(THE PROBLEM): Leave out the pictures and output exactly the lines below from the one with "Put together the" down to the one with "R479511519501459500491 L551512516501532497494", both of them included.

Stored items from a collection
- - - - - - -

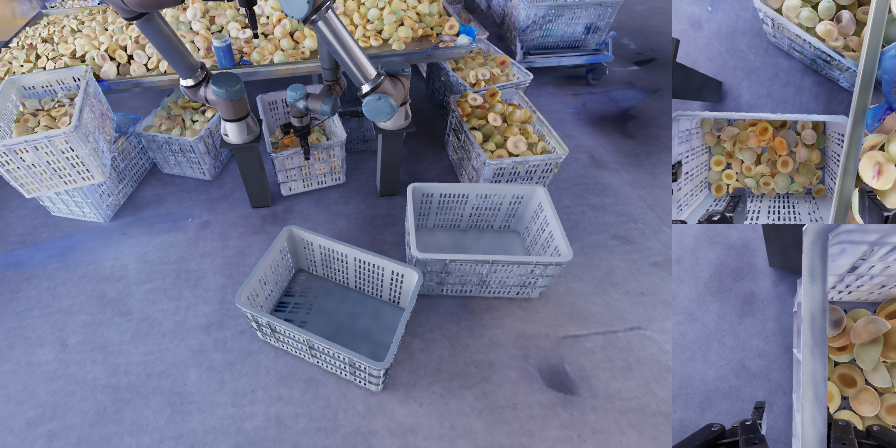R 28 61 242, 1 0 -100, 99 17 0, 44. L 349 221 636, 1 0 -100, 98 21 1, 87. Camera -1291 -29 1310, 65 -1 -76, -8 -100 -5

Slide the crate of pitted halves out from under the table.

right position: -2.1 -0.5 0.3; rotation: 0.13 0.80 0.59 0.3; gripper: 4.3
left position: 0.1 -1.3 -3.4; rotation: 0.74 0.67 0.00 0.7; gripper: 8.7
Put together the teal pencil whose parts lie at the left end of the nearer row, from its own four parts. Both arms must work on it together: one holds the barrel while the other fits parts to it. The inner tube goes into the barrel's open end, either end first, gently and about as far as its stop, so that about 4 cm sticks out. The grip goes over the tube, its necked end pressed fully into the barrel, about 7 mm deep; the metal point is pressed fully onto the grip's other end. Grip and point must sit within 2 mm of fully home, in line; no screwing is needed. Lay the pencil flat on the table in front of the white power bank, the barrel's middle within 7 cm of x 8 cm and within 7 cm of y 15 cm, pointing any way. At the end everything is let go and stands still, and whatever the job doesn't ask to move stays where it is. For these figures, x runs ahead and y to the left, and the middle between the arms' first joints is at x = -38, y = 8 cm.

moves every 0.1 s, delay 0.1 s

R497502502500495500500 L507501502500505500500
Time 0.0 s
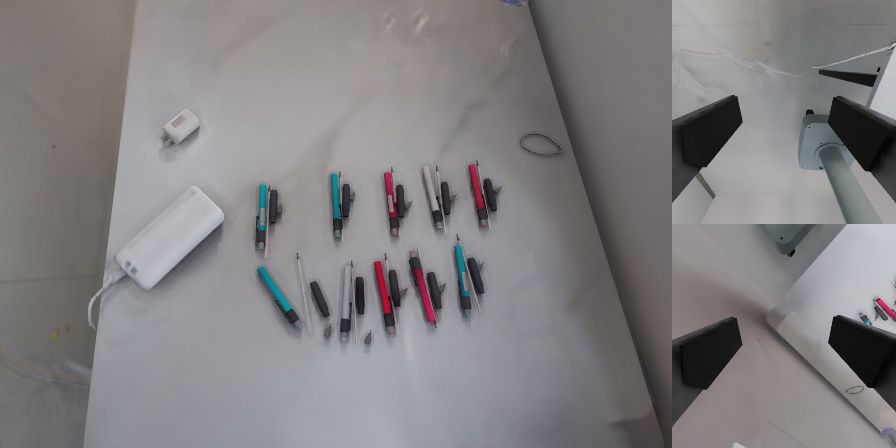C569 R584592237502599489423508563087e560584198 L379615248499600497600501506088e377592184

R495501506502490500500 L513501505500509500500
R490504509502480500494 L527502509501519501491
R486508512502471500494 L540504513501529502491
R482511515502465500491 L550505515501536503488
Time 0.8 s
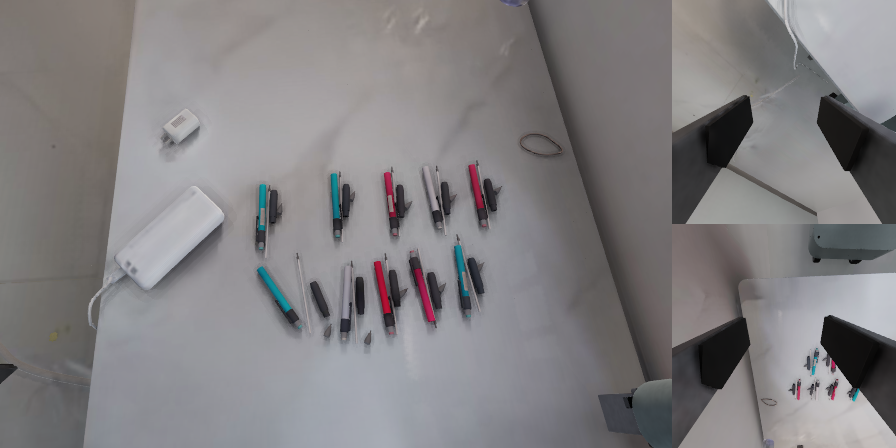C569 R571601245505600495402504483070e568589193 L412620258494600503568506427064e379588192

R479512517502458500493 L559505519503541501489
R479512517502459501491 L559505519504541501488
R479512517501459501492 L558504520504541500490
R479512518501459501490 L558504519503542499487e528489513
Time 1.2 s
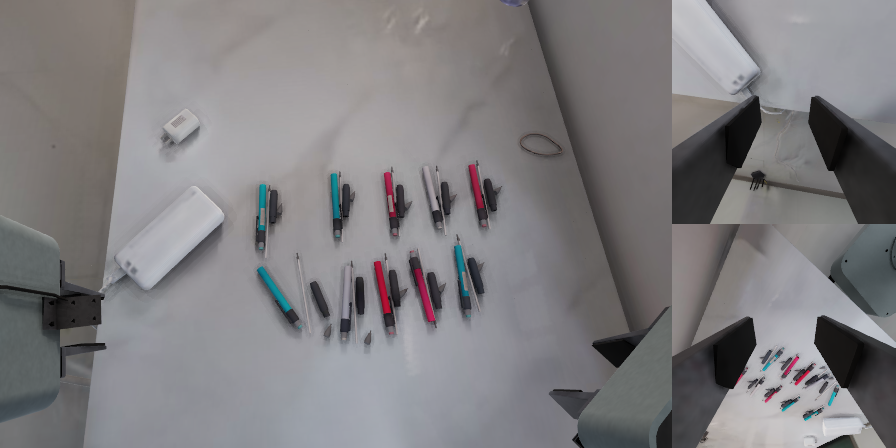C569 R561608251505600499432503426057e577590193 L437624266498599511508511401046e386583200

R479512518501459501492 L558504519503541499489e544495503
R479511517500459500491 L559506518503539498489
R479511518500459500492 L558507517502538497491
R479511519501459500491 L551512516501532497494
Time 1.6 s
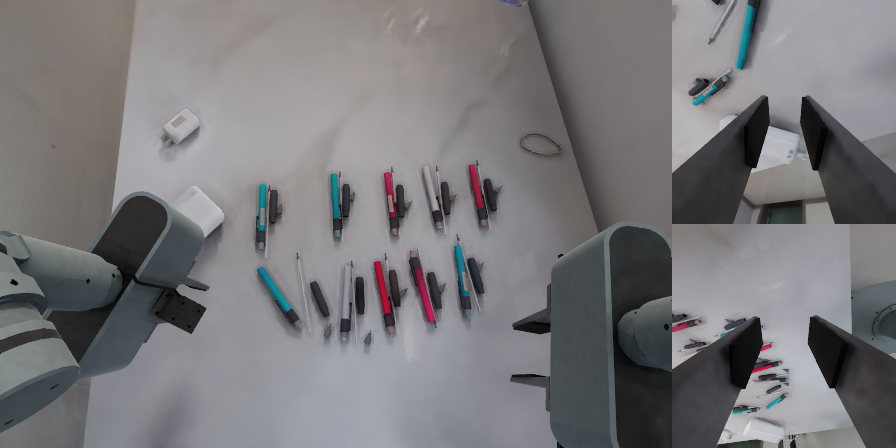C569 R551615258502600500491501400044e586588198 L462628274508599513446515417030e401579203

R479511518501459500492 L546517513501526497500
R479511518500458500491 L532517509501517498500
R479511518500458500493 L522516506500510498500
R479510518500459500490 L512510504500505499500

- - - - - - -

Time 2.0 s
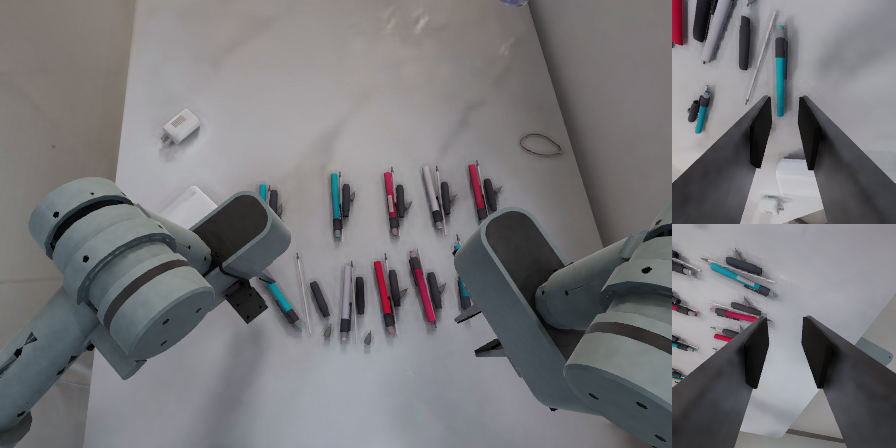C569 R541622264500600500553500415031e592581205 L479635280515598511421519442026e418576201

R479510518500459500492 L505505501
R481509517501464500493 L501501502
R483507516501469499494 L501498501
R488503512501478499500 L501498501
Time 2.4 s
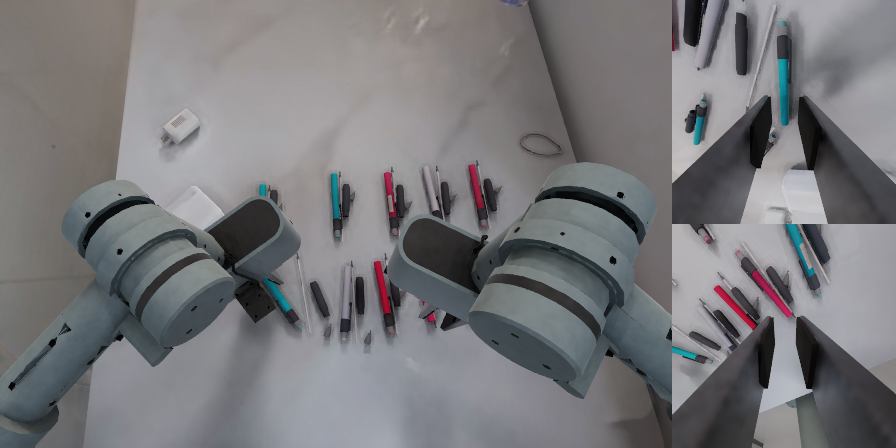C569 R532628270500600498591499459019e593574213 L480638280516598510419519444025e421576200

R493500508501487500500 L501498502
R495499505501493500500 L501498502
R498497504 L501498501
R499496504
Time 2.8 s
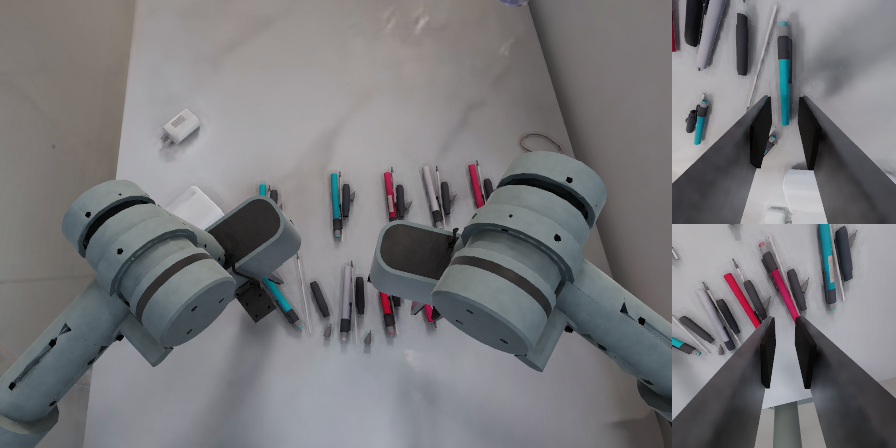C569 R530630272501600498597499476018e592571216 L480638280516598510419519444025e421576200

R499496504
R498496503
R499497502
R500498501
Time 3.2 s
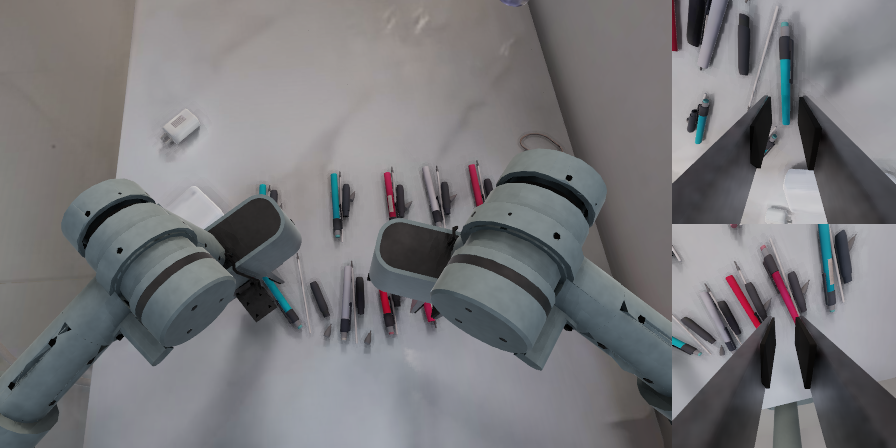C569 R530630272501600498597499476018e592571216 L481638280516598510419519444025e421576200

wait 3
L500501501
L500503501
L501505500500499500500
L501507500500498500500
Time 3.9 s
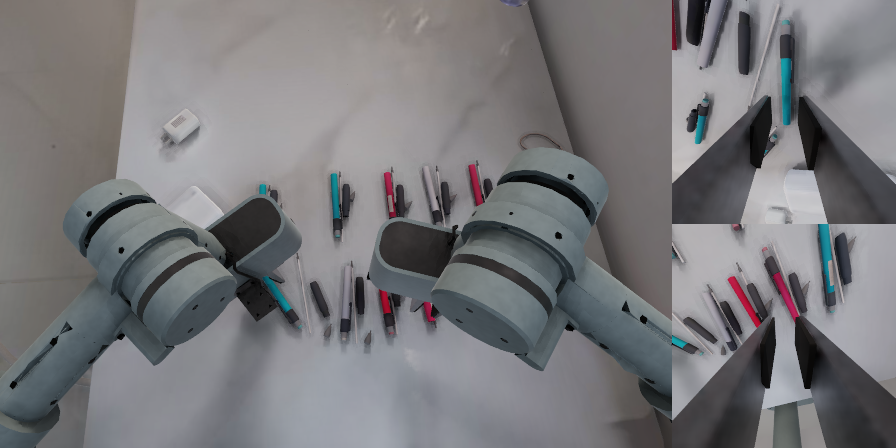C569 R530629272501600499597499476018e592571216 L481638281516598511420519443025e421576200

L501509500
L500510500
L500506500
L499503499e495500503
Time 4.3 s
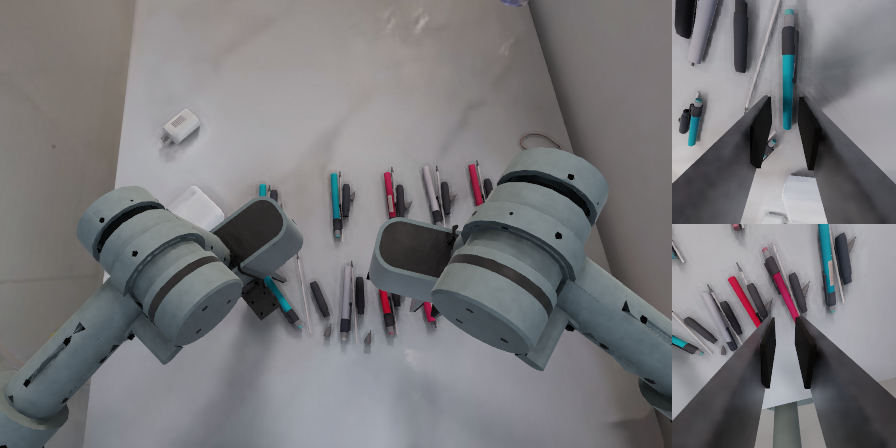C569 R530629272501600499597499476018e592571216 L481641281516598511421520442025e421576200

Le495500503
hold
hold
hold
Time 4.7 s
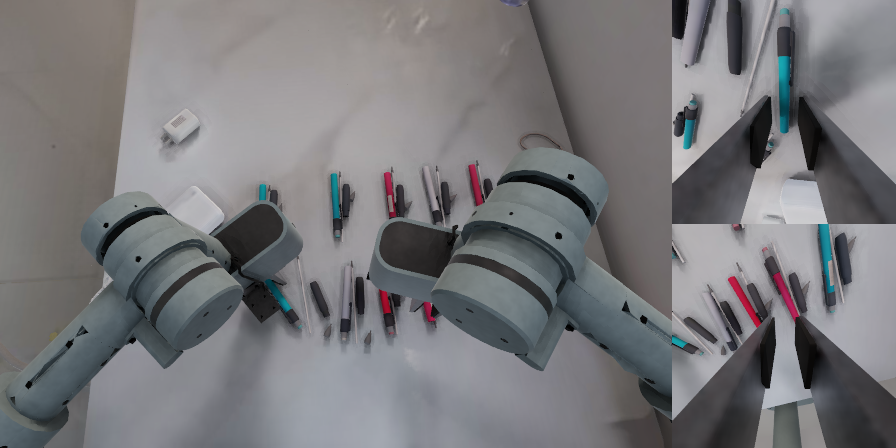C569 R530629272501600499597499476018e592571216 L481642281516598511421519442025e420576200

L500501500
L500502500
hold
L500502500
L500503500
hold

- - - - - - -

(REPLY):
Put together the teal pencil whose parts lie at the left end of the nearer row, from its own four parts. Both arms must work on it together: one holds the barrel while the other fits parts to it. The inner tube goes into the barrel's open end, either end first, gently and about as far as its stop, so that about 4 cm sticks out. The grip goes over the tube, its necked end pressed fully into the barrel, about 7 mm deep; the metal point is pressed fully onto the grip's other end. Grip and point must sit within 2 mm of fully home, in line; no screwing is needed. Lay the pencil flat on the table in front of the white power bank, the barrel's middle within 7 cm of x 8 cm and within 7 cm of y 15 cm, pointing any way. At the end everything is let go and stands still, and whatever the job doesn't ask to move stays where it is. For these figures, x runs ahead and y to the left, and the middle between the arms' first joints is at x = -38, y = 8 cm.

moves every 0.1 s, delay 0.1 s

R497502502500495500500 L507501502500505500500
Time 0.0 s
C569 R584592237502599489423508563087e560584198 L379615248499600497600501506088e377592184

R495501506502490500500 L513501505500509500500
R490504509502480500494 L527502509501519501491
R486508512502471500494 L540504513501529502491
R482511515502465500491 L550505515501536503488
Time 0.8 s
C569 R571601245505600495402504483070e568589193 L412620258494600503568506427064e379588192

R479512517502458500493 L559505519503541501489
R479512517502459501491 L559505519504541501488
R479512517501459501492 L558504520504541500490
R479512518501459501490 L558504519503542499487e528489513
Time 1.2 s
C569 R561608251505600499432503426057e577590193 L437624266498599511508511401046e386583200

R479512518501459501492 L558504519503541499489e544495503
R479511517500459500491 L559506518503539498489
R479511518500459500492 L558507517502538497491
R479511519501459500491 L551512516501532497494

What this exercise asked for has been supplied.